Furthermore, in terms of Regulation 10(2)(a) “A competent person shall not effect invitro fertilization except for embryo transfer to a specific recipient and then only by the union of gametes removed or withdrawn from the bodies of-
i. Such recipient and an individual male gamete donor; or
ii. An individual male and an individual female gamete donor;”
The Regulation has in the past been considered unclear, because of its use of the word “individual.” It was unclear whether in cases of multiple embryo transfers, embryos could be formed using the sperm of more than one male and the eggs of one female donor. Furthermore, whether the embryos may be formed from only the sperm of one male partner or the other or whether both partners’ sperm may be used. The use of the word “individual” could relate to how the embryo was fertilised rather than to the genetic origins of the embryo to be transferred.
In 2019 Judge Bozalek, of the Western Cape High Court handed down a judgment clarifying the interpretation of the Regulation 10(2)(a). In this judgment, the First, Second and Third Applicants sought an order from the court confirming and authorising the simultaneous invitro fertilisation of the Third Applicant with:
a. One embryo formed/created from the gametes of an oocyte (egg) donor fertilized by the first applicant’s gametes; and
b. One embryo formed/created from the gametes of an oocyte (egg) donor and fertilized by the second applicant’s gametes
The court held that the Regulation was to be interpreted restrictively, that use of the word “individual” restricts doctors from performing multiple embryo transfers involving more than one sperm or egg donor. In other words, multiple embryo transfers have to be made up of the same genetic material for each embryo to be transplanted into an individual surrogate.

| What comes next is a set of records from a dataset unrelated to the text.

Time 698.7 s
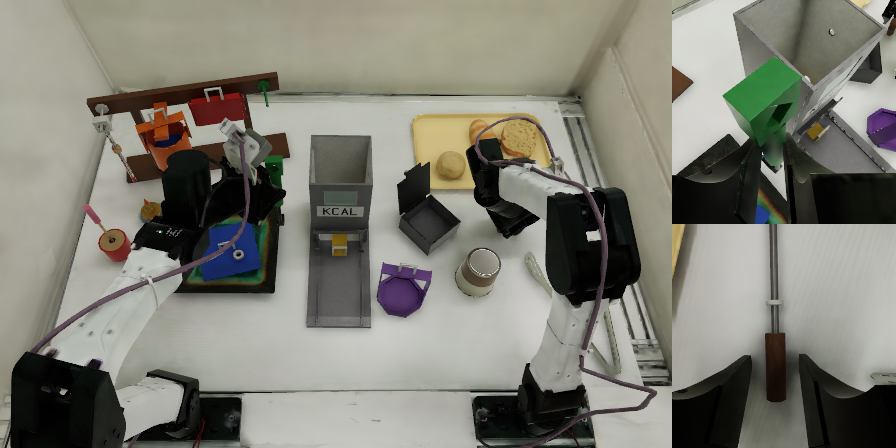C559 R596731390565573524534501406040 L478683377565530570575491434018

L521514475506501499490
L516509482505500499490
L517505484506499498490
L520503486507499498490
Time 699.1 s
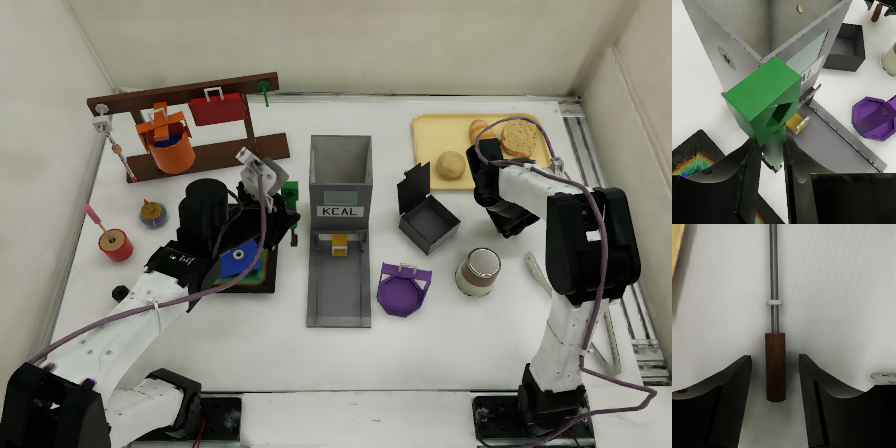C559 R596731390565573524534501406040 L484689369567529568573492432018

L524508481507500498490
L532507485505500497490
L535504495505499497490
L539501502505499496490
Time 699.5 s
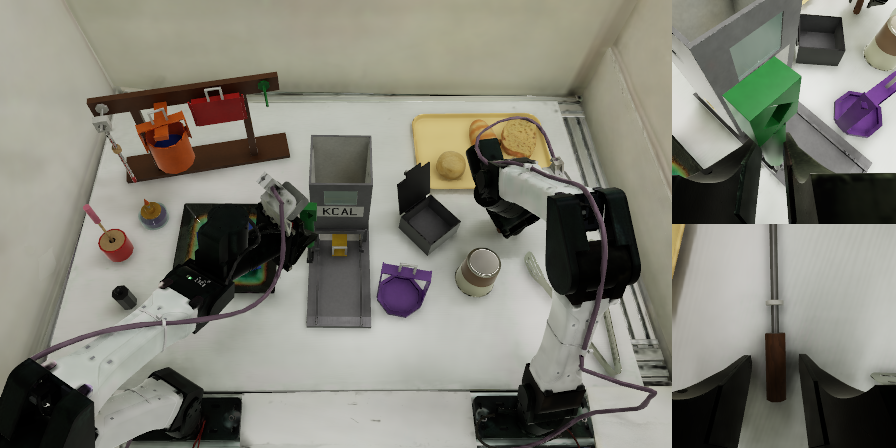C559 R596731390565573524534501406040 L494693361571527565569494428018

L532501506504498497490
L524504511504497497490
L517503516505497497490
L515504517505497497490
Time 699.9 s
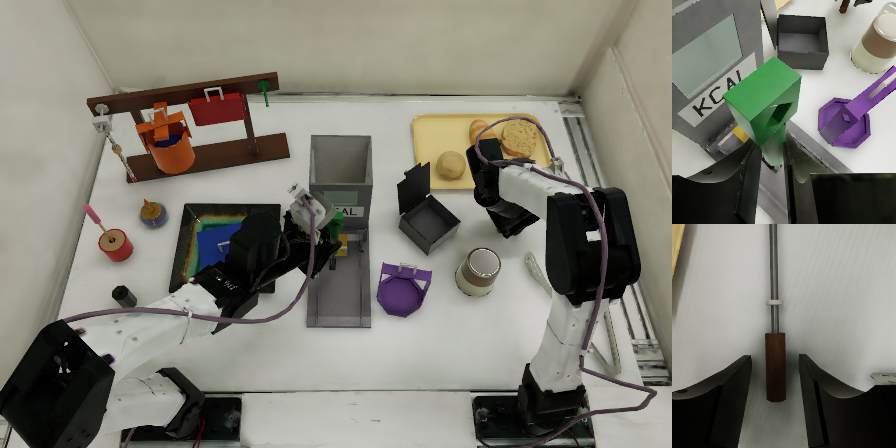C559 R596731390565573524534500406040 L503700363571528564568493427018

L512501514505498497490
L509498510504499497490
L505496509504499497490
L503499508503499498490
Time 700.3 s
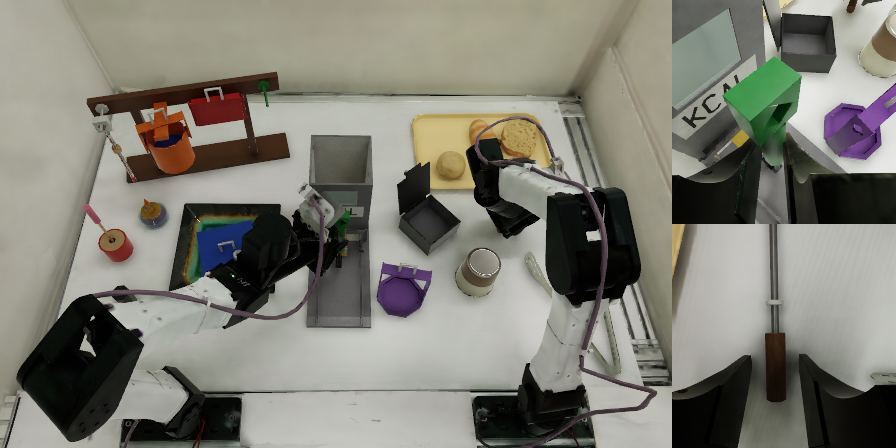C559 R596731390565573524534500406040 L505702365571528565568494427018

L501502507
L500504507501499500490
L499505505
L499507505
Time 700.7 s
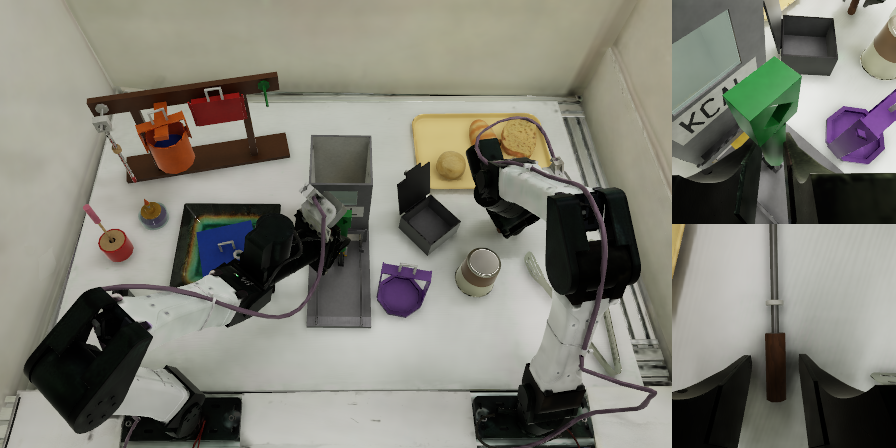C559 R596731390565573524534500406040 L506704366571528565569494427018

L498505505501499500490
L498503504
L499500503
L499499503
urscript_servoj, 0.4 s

The reason for this restrictive interpretation of the Regulation related to the record keeping obligations placed on doctors and clinics, specifically with regards to genetic disorders, birth defects and so forth. The court acknowledged that DNA testing at the time of birth could be used to overcome this issue, however, the court was of the opinion that because the legislature did not make provision for such testing, it could not be relied on to circumvent the Regulation.
The court thus held that the only interpretation of the Regulation has to be that the use of gametes from both the First and Second Applicant to fertilise the gametes of an egg donor could not be allowed.
Until such a time as the constitutionality of the Regulation is challenged or amended by the legislature, the Judgement of Judge Bozalek still holds in South Africa, as other divisions are likely to follow this judgment for future cases.